From the modern mathematical point of view, axioms are arbitrary in the sense that they are assumed without proof.

Sometimes people develop axioms for a very basic kind of mathematical system and are able to use them to prove the axioms for a "higher level" mathematical system. If you want to find a lower level mathematical system that can be used to prove the axioms of vector space, I don't know of any work that has done that, but someone else on the forum probably does.

If you are asking if the axioms of a vector space are arbitrary in the sociological and cultural sense (as opposed to a purely mathematical sense), they are not arbitrary. The other posters have given you cultural reasons why human beings like the axioms. This is because some physical and geometric situations have a behavior that is summarized by the axioms. However, systems of mathematical axioms aren't developed just by writing down an axiom for every property of a physical system. Mathematicans attempt to write down only the smallest number of axioms. If something can be proven from other axioms, it is not needed as an axiom.

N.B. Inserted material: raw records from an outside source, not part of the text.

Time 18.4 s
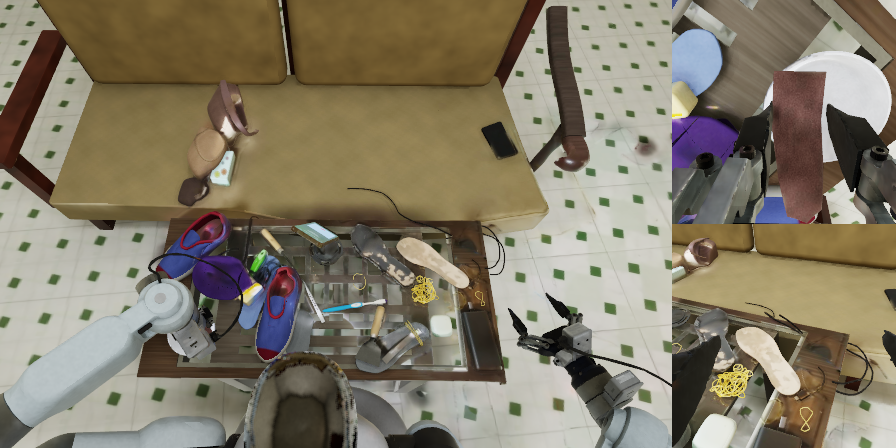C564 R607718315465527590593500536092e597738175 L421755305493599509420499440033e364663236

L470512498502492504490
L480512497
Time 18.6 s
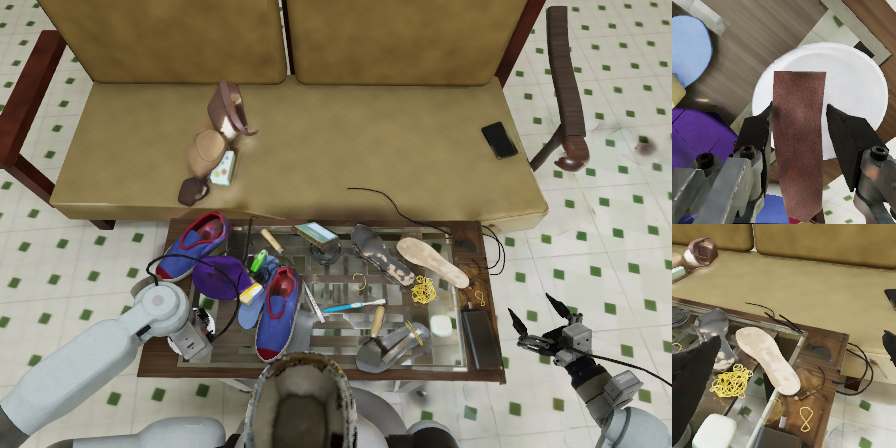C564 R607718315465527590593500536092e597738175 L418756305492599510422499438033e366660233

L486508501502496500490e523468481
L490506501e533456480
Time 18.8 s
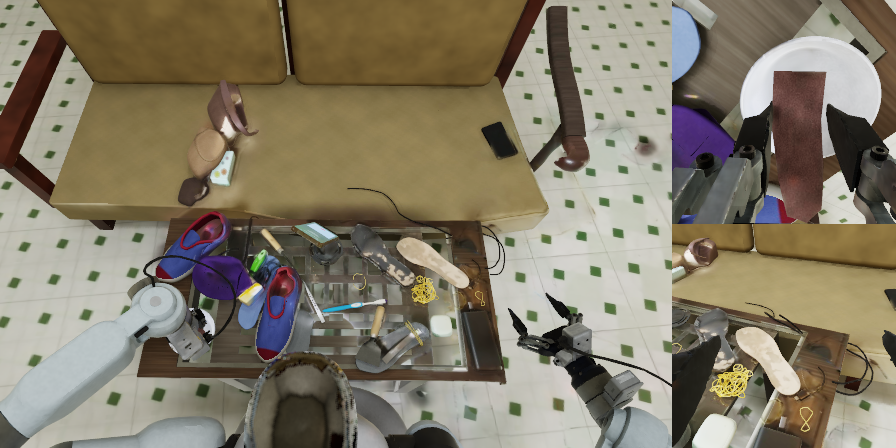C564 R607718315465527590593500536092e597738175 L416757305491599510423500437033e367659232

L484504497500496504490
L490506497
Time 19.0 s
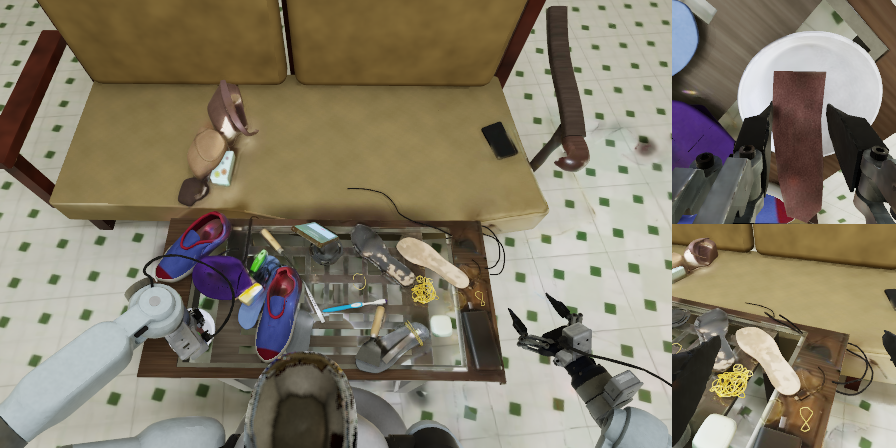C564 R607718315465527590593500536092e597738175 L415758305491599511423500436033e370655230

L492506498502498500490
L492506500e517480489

The quest to use the fewest number of axioms can be confusing to students of math because they may find it easier just to assume all the important properties and get it over with -instead of having to learn proofs. If you look at the way high school level algebra is taught versus how the same material would be covered in a very advance course in college, you can see that some of the things assumed in high school as "properties" and "laws" are proven as theorems in the advanced course. If you are studying vector spaces from an elementary textbook, you may find a similar thing happening.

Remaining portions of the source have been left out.